Complete guide to PDF.js: The leading JavaScript library for PDF rendering
This article was first published in June 2023 and was updated in August 2024.
In this post, we’ll provide you with a complete overview of PDF.js, including a quick technology explainer and key features. You’ll also get a step-by-step integration guide that covers opening a PDF with PDF.js, manipulating pages, handling annotations, customizing your viewer, and more.

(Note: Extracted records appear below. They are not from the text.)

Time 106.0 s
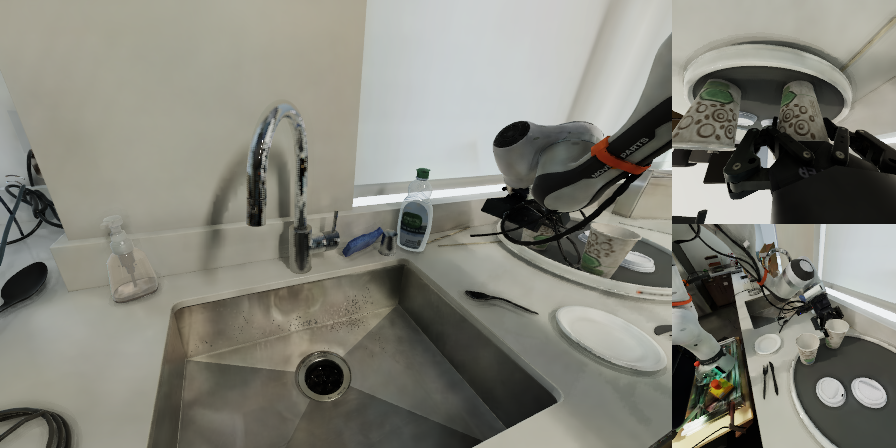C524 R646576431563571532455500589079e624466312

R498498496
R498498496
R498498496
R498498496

If you’re exploring more advanced solutions, Nutrient Web SDK is another robust option to consider for your PDF needs.
Introduction to PDF.js
What is PDF.js?
PDF.js is an open source JavaScript library that allows you to render PDF files in a web browser without the need for any plugins or external software. It was released by Mozilla on 2 July 2011 and is now maintained by a team of developers from across the world. PDF.js is built on top of the Canvas API and other web technologies, making it easy to integrate into web applications.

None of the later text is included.